Der Pfad windet sich in einem ständigen Auf und Ab und kurvenreich durch den Urwald. Das dichte Blätterdach sorgt für viel Schatten, aber die Sonne, die durch gelegentliche Löcher scheint, wirft immer noch genug Licht auf dem Waldboden und an die Baumstämme, so dass es nicht wirklich dunkel ist.
Bambusgewächse, Mahagonibäume und hohe Palmen lassen erkennen, dass man nicht in einem heimischen Wald unterwegs ist, noch mehr aber die kräftigen Rufe exotischer Vögel, die hin und wieder durch den Wald schallen.
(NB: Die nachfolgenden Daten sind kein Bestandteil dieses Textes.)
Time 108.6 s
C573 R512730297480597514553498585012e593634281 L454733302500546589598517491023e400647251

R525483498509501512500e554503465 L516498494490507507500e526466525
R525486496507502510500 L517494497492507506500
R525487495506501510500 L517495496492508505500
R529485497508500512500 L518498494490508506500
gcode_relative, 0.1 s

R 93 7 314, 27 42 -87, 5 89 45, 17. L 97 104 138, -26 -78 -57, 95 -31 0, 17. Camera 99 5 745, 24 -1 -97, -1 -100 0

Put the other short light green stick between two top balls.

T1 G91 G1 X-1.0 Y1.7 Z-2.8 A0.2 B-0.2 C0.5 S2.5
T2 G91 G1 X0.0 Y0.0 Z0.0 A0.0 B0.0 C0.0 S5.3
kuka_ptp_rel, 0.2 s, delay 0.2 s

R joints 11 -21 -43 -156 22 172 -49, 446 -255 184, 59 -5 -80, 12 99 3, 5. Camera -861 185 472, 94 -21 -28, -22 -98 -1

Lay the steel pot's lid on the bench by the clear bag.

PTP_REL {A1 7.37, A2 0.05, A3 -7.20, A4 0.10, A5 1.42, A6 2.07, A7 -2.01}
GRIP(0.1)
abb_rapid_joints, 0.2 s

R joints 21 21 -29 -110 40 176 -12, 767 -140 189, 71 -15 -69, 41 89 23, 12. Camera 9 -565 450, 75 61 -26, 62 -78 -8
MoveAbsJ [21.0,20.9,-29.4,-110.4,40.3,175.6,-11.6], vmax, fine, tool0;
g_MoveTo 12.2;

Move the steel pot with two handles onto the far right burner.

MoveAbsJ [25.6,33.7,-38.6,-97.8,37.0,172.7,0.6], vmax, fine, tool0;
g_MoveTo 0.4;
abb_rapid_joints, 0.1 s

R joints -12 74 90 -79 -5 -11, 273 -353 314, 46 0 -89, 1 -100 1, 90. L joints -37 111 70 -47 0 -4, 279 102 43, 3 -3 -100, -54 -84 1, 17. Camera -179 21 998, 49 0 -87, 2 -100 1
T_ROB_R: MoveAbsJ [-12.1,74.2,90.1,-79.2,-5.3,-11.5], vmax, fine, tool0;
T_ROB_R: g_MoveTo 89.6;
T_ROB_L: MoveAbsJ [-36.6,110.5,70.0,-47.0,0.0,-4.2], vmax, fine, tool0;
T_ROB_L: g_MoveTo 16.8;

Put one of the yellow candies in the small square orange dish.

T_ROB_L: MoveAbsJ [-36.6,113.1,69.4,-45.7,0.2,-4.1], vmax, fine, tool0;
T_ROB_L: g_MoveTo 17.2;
Zum Glück war die Parkverwaltung so sorgfältig, häufig genug Wegweiser aufzustellen, denn so manches Mal ist es nicht ganz klar, wo der Weg verläuft, und auf Wanderer, die den Weg kennen, kann man nicht unbedingt zählen. Während der ganzen Seeumrundung habe ich keinen einzigen getroffen.
In der Nähe des kleinen Damms, wo der See abfließt, gibt es die einzige Stelle auf dem Pfad, an der man noch einmal Sicht auf den Grand Etang Lake hat.

Vom Besucherzentrum aus gibt es einen leichten Weg, der in etwa 10 Minuten auf einen Aussichtspunkt führt, von dem aus deutlich wird, wie weit sich die Waldgebiete auf Grenada bis an die Küsten erstrecken.

Auf dem Weg über die Hauptstraße vom Grand Etang zur Ostküste gibt es noch einige schöne Aussichtspunkte mit Blick zurück auf den Park und die grünen Berge im Inneren der Insel.

Der Weg zurück führte über die Ost- und Südküste an der Woburn Bay entlang und unter anderem über eine enge Straße, die jemand parkend von einer einspurigen in eine etwa halbspurige Fahrbahn verwandelt hatte. Das unglaubliche Verkehrschaos, das er damit verursachte – für 50 Meter brauchte man dort etwa 20 Minuten – sah er sich gelassen an sein Auto gelehnt und plaudernd mit einer Flasche Carib-Bier an. Man fluchte und hupte wie wild, aber nur, wenn der Vordermann sich nicht waghalsig genug gegen den Gegenverkehr in eine sich für eine Sekunde öffnende Lücke stürzte. Der parkende Plauderer mit kühlem Bier blieb unbehelligt. Haha! Andere Länder, andere Prioritäten.

(Fotos vom Januar 2019)
(Sorry noch einmal für die mit einer versehentlich eingestellten ISO-10000-Empfindlichkeit vermasselte Fotoqualität. Am Abend nach diesem Ausflug hatte ich dann den Fehler bemerkt und korrigiert.)